A few months ago, we were informed that the cancer has spread to his lungs, and that he has less than a year of life remaining. His health has been steadily declining since then, and we are now in a position where I am helping him navigate life with illness and disability, rather than the other way around. Not living together has become much more challenging as a result. He is often not well enough to come visit me, so I will drive to his apartment (which has multiple accessibility issues) in my wheelchair, regardless of the weather, so we can spend time together. I will cook for him, tidy up, do his dishes, and help him in whatever way I am able. It raises his spirits when I’m there, and he always feels much better.

These days I find myself wishing my husband and I did live together. I want to be there for him whenever he needs me, and to reciprocate the support he’s offered me through the years. It breaks my heart that he’s often alone in his moments of greatest pain, discomfort and sadness. Because he’s always fatigued, he sleeps a lot, so it’s often hours before he’ll respond to my texts and calls. I get worried, and wish I was there to make sure he’s OK. I’ve begun to stay overnight on the weekend, and he helps me with my personal care as best he can. But each time, I return home fatigued and aching, and it reminds me of how much I rely on Mira for my daily needs, and how hard it would be on my husband to provide that care.
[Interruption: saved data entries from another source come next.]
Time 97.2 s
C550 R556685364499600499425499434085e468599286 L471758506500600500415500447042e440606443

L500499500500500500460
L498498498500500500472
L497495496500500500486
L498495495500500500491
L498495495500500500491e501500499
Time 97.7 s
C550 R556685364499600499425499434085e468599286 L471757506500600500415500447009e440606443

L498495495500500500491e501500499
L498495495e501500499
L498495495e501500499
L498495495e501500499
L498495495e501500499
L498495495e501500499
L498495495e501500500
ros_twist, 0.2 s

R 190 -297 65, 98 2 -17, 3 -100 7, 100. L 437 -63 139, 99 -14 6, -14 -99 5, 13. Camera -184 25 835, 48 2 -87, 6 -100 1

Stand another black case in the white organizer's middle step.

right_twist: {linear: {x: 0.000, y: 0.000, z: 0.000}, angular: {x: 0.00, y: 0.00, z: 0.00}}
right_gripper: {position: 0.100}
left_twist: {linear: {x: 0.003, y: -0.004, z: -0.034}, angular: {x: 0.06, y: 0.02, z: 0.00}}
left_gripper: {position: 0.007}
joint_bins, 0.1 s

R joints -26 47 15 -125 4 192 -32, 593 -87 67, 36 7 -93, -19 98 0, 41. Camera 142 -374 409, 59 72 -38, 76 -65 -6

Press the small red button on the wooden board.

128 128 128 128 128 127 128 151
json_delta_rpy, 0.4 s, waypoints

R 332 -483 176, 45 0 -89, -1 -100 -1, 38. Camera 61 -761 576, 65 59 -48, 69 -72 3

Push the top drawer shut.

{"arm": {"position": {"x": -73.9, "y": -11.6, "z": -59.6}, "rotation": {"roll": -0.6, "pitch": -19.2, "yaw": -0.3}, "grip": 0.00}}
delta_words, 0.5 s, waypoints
At this point, finding an accessible home and moving in together again is no longer an option. My husband will likely be going to a hospice in a few months and, although I have gained much independence and autonomy over the years, I am still in need of my current level of care. Fortunately my husband receives regular palliative care and counseling (covered by BC Cancer and Canada’s universal health care), so I feel confident that his health is being monitored. His brother, friend from work, and neighbor have all been kind and helpful, and have assured us that they are happy to assist whenever necessary, so I’m grateful we need not struggle alone. Our bond is tighter and our marriage is stronger than ever. We still remember to appreciate each other’s strengths and thank each other for the things we provide for one another, and we spend many hours chatting, laughing, or just vegging out in front of the TV, enjoying each other’s company.

So instead of fretting and lamenting over our living situation, instead of yearning for the things I may be missing while away from my husband, I am trying to appreciate what we have gained, how we have grown, and how our relationship has endured and strengthened regardless of adversity.

Do you live apart from your life partner? How has it impacted your lives and relationship?